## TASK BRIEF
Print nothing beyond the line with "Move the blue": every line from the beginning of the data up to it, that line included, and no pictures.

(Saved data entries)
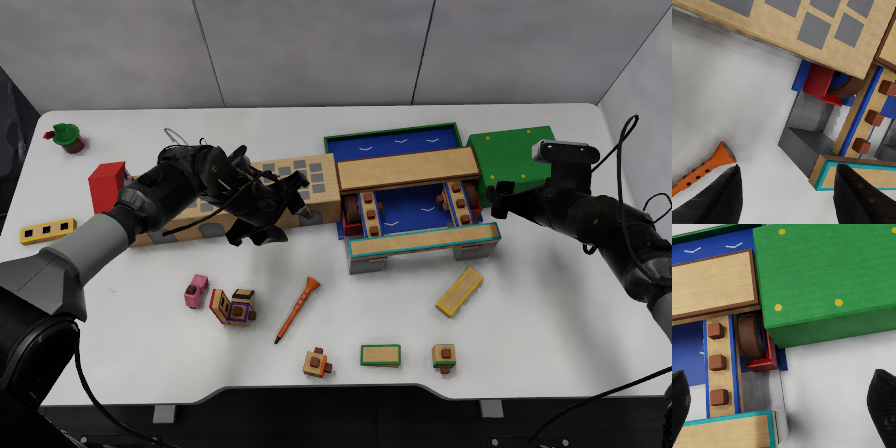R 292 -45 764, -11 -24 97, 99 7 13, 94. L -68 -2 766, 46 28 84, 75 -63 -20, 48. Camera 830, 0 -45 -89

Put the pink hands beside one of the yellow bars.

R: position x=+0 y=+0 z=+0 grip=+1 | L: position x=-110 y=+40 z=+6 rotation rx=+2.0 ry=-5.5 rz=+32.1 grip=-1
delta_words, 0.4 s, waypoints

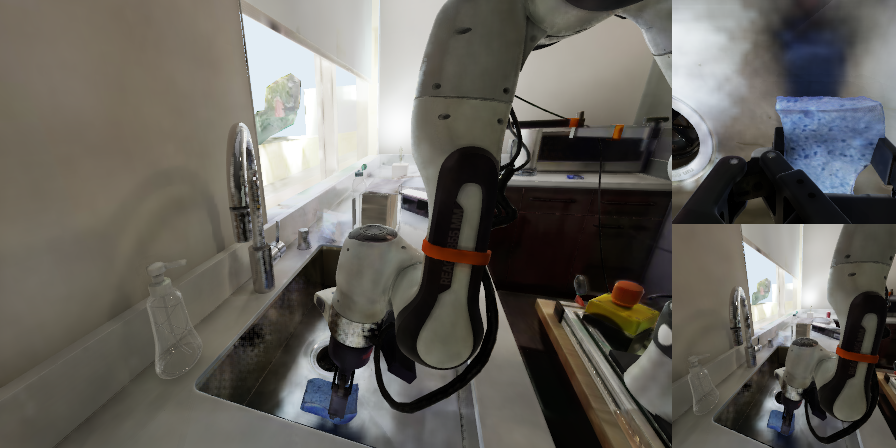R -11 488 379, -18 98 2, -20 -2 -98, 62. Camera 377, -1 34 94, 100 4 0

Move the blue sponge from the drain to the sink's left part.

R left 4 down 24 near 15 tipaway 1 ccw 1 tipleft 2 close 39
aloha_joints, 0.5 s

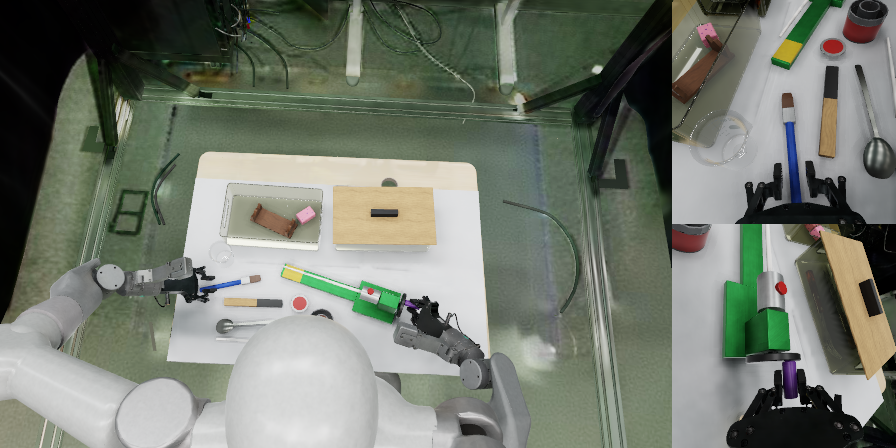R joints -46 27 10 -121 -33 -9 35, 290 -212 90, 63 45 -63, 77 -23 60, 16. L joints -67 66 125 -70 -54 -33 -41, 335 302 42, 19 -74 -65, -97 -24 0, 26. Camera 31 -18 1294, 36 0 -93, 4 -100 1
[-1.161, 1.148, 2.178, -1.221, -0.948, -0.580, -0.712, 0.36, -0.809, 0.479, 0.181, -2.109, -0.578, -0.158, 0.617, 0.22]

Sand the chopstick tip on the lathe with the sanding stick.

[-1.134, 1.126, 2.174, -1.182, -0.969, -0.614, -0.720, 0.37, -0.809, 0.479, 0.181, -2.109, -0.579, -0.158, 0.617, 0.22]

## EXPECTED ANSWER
R 292 -45 764, -11 -24 97, 99 7 13, 94. L -68 -2 766, 46 28 84, 75 -63 -20, 48. Camera 830, 0 -45 -89

Put the pink hands beside one of the yellow bars.

R: position x=+0 y=+0 z=+0 grip=+1 | L: position x=-110 y=+40 z=+6 rotation rx=+2.0 ry=-5.5 rz=+32.1 grip=-1
delta_words, 0.4 s, waypoints

R -11 488 379, -18 98 2, -20 -2 -98, 62. Camera 377, -1 34 94, 100 4 0

Move the blue sponge from the drain to the sink's left part.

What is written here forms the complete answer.